Hacker News new | ask | show | jobs
by puzzle 2928 days ago
Were the system pods using all that memory or just reserving it? It's not straightforward to scale them, because the node might run just your tiny Rust server or 20 high traffic web apps. You don't want the log agent to keel over just because of the latter. GKE and many other Kubernetes deployments use something called addon-resizer to determine CPU and RAM given to cluster services. The problem is that, typically, it scales based on node count and the settings are usually conservative on the lower end, i.e. your case of a single node. I think it assumes clusters are all at least 10/15 nodes. On a test cluster, I see the metrics server using only 16MB of RAM, but it requests 104MB. Ironically, the autoscaling nanny in the same pod uses another 8MB.

This is a known issue that is not easy to solve in the general case. I think Tim Hockin ran a conversation about how to autoscale on the very low end at last year's Kubecon, with people like you in mind. The other use case he brought up is how to set up services in a Minikube cluster that might be running in a 2GB VM.

1 comments

> Were the system pods using all that memory or just reserving it?

700MB was the sum of all the requested minimum RAM for all those service pods. So yeah, you're probably right that they're ceilings of sorts. Still it's a bit crazy to see a logging service, who's job is merely to haul logs off to a different server, requesting 200MB.

I'm also bewildered by Container Optimized OS's memory consumption. IIRC it was 500MB+ bare; doing nothing. As reported by top. I forget which, but I stood up either Debian Stretch or Ubuntu 18.04 and it was only ~200MB with Docker installed.

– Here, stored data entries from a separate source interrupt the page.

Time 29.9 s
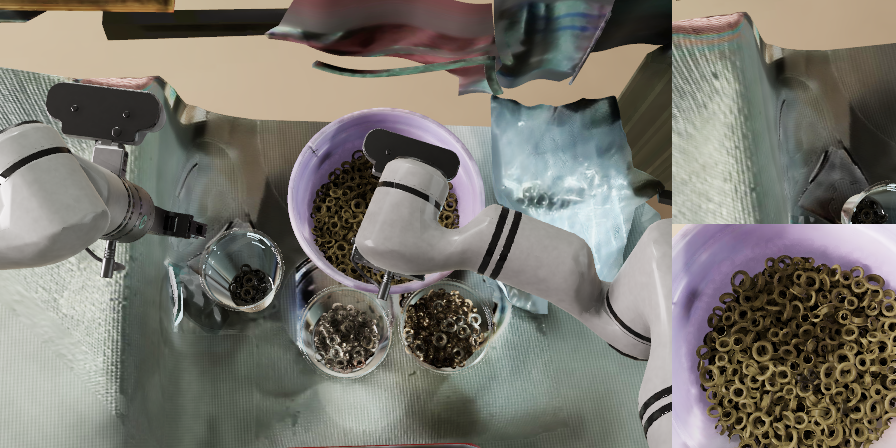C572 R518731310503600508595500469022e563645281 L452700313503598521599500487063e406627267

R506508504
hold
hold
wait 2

The logging service numbers are easily explained: the remote server might have transient failures, so the forwarder will cache stuff in memory (the alternative is to just stop reading the logs, but then you risk losing messages if the pod dies in the meantime). You complained about Go, but it doesn't help that the fluentd agent is written in Ruby. There's a new Go rewrite of it, but I don't think GKE or others use it yet.

Was COS a standalone GCE instance or GKE? In the latter case, memory will be used by the usual suspects: fluentd, kubelet, kube-proxy, docker, node-problem-detector. For both, there are also a few Google daemons in Python (ugh).